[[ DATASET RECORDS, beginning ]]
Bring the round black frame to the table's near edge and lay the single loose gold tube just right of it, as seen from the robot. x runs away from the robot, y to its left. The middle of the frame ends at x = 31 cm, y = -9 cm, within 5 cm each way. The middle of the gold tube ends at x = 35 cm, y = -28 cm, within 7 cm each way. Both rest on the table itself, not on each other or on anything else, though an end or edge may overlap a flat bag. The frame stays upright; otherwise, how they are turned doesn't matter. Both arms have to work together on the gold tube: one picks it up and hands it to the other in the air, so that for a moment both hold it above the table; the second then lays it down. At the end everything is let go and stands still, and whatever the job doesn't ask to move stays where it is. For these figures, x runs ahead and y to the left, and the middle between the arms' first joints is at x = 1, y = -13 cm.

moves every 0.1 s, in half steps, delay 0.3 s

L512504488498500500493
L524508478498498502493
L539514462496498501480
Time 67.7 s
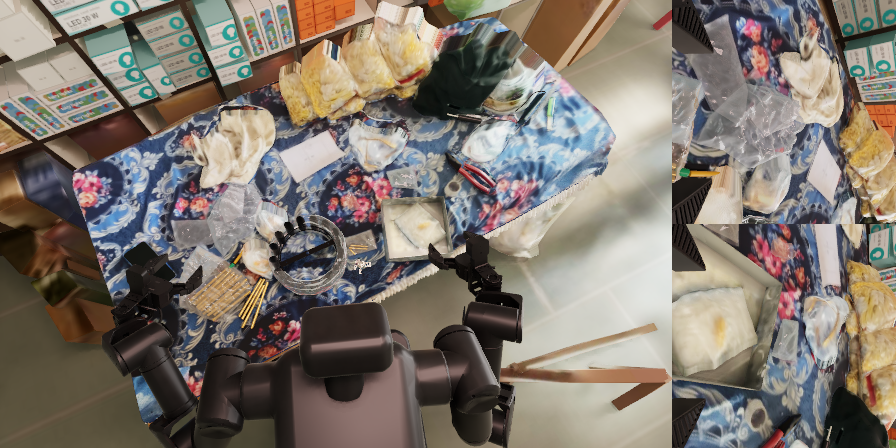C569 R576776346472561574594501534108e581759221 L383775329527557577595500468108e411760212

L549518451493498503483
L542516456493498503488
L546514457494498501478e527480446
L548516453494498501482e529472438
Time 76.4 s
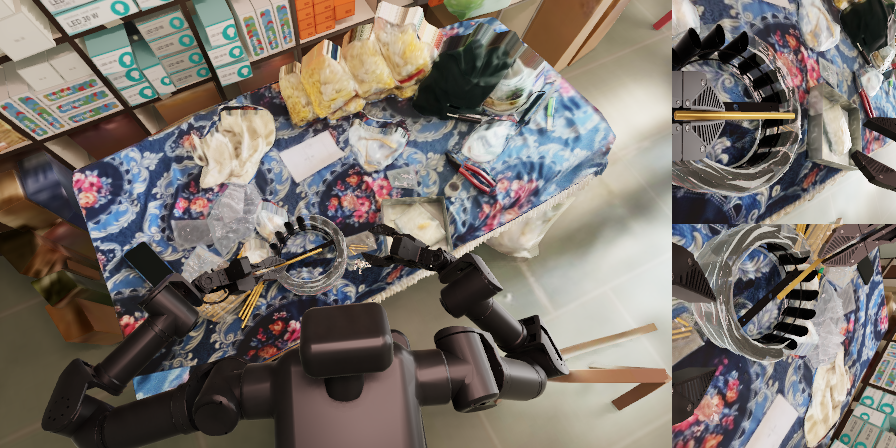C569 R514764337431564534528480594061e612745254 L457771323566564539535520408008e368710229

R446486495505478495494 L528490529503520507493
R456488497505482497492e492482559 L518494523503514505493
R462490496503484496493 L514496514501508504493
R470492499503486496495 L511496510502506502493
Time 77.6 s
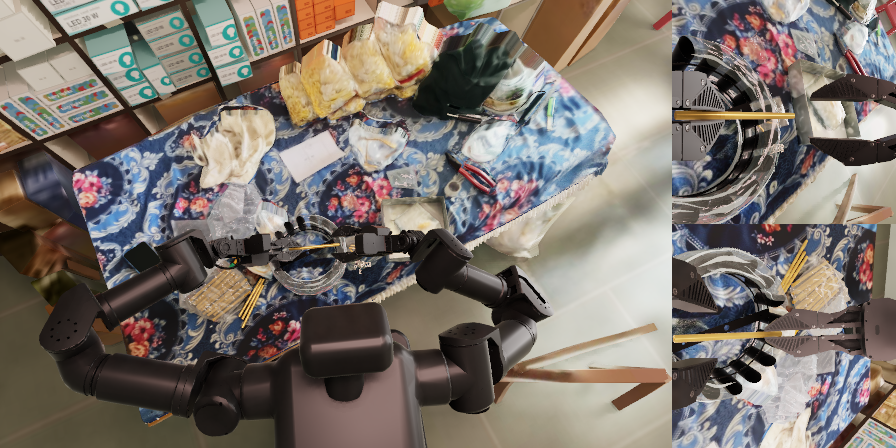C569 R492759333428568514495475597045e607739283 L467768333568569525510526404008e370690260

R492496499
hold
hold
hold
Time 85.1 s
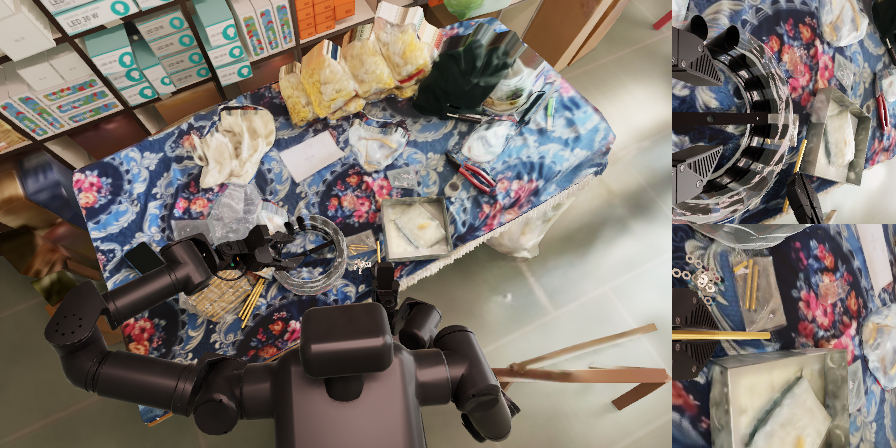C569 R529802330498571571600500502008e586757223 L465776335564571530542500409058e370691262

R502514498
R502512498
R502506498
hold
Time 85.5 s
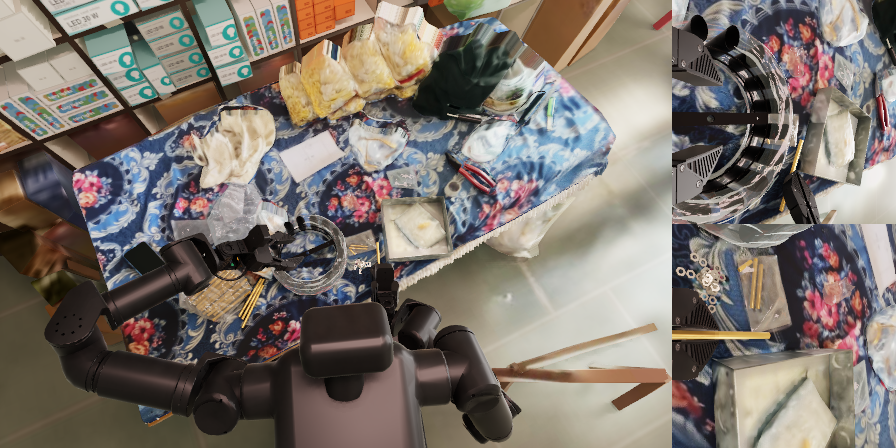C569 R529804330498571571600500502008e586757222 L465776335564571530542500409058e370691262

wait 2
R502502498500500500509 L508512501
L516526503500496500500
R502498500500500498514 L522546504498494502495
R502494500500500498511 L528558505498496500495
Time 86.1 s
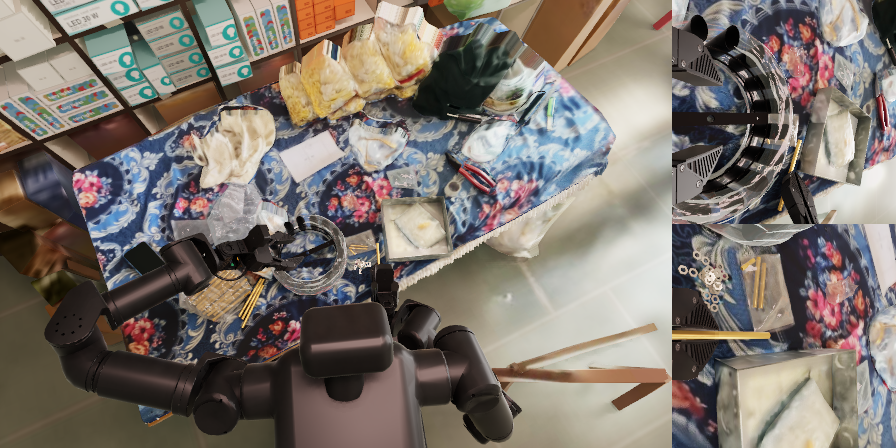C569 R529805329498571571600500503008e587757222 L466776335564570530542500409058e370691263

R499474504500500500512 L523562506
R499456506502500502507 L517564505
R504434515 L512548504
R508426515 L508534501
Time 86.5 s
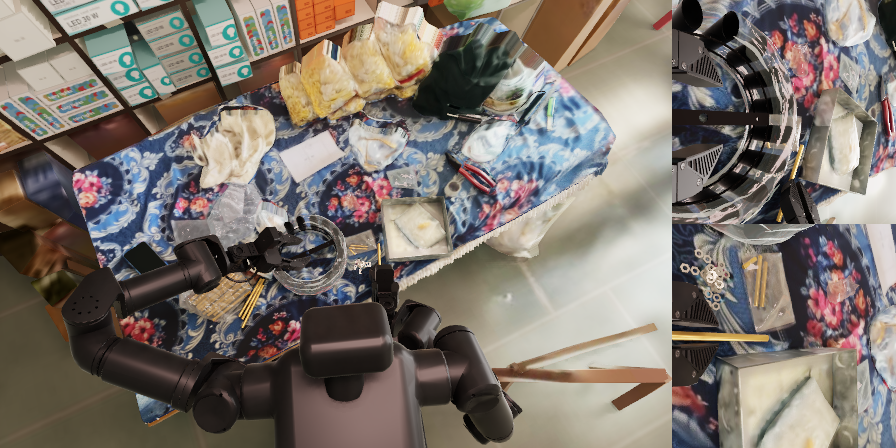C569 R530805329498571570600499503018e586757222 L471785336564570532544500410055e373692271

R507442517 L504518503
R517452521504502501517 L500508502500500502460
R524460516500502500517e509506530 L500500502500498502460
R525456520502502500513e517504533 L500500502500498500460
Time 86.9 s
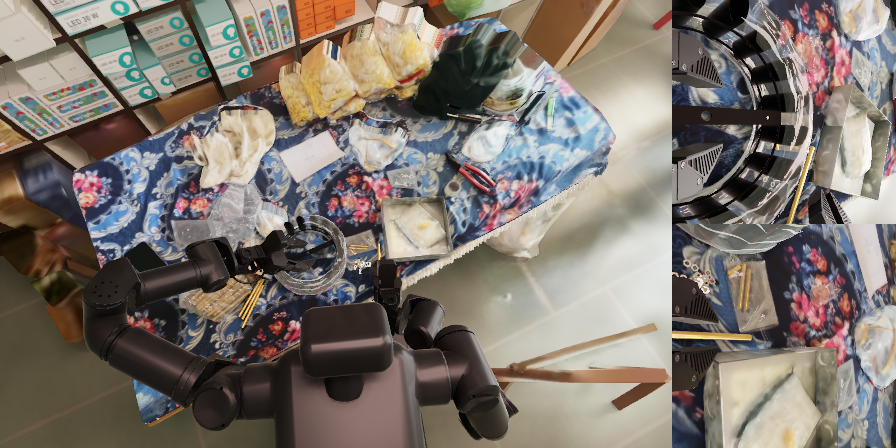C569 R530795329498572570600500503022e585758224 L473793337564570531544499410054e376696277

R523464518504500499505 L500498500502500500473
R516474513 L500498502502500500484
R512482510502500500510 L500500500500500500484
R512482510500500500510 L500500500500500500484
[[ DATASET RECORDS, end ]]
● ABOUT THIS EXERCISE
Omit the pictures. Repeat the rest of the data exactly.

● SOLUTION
Bring the round black frame to the table's near edge and lay the single loose gold tube just right of it, as seen from the robot. x runs away from the robot, y to its left. The middle of the frame ends at x = 31 cm, y = -9 cm, within 5 cm each way. The middle of the gold tube ends at x = 35 cm, y = -28 cm, within 7 cm each way. Both rest on the table itself, not on each other or on anything else, though an end or edge may overlap a flat bag. The frame stays upright; otherwise, how they are turned doesn't matter. Both arms have to work together on the gold tube: one picks it up and hands it to the other in the air, so that for a moment both hold it above the table; the second then lays it down. At the end everything is let go and stands still, and whatever the job doesn't ask to move stays where it is. For these figures, x runs ahead and y to the left, and the middle between the arms' first joints is at x = 1, y = -13 cm.

moves every 0.1 s, in half steps, delay 0.3 s

L512504488498500500493
L524508478498498502493
L539514462496498501480
Time 67.7 s
C569 R576776346472561574594501534108e581759221 L383775329527557577595500468108e411760212

L549518451493498503483
L542516456493498503488
L546514457494498501478e527480446
L548516453494498501482e529472438
Time 76.4 s
C569 R514764337431564534528480594061e612745254 L457771323566564539535520408008e368710229

R446486495505478495494 L528490529503520507493
R456488497505482497492e492482559 L518494523503514505493
R462490496503484496493 L514496514501508504493
R470492499503486496495 L511496510502506502493
Time 77.6 s
C569 R492759333428568514495475597045e607739283 L467768333568569525510526404008e370690260

R492496499
hold
hold
hold
Time 85.1 s
C569 R529802330498571571600500502008e586757223 L465776335564571530542500409058e370691262

R502514498
R502512498
R502506498
hold
Time 85.5 s
C569 R529804330498571571600500502008e586757222 L465776335564571530542500409058e370691262

wait 2
R502502498500500500509 L508512501
L516526503500496500500
R502498500500500498514 L522546504498494502495
R502494500500500498511 L528558505498496500495
Time 86.1 s
C569 R529805329498571571600500503008e587757222 L466776335564570530542500409058e370691263

R499474504500500500512 L523562506
R499456506502500502507 L517564505
R504434515 L512548504
R508426515 L508534501
Time 86.5 s
C569 R530805329498571570600499503018e586757222 L471785336564570532544500410055e373692271

R507442517 L504518503
R517452521504502501517 L500508502500500502460
R524460516500502500517e509506530 L500500502500498502460
R525456520502502500513e517504533 L500500502500498500460
Time 86.9 s
C569 R530795329498572570600500503022e585758224 L473793337564570531544499410054e376696277

R523464518504500499505 L500498500502500500473
R516474513 L500498502502500500484
R512482510502500500510 L500500500500500500484
R512482510500500500510 L500500500500500500484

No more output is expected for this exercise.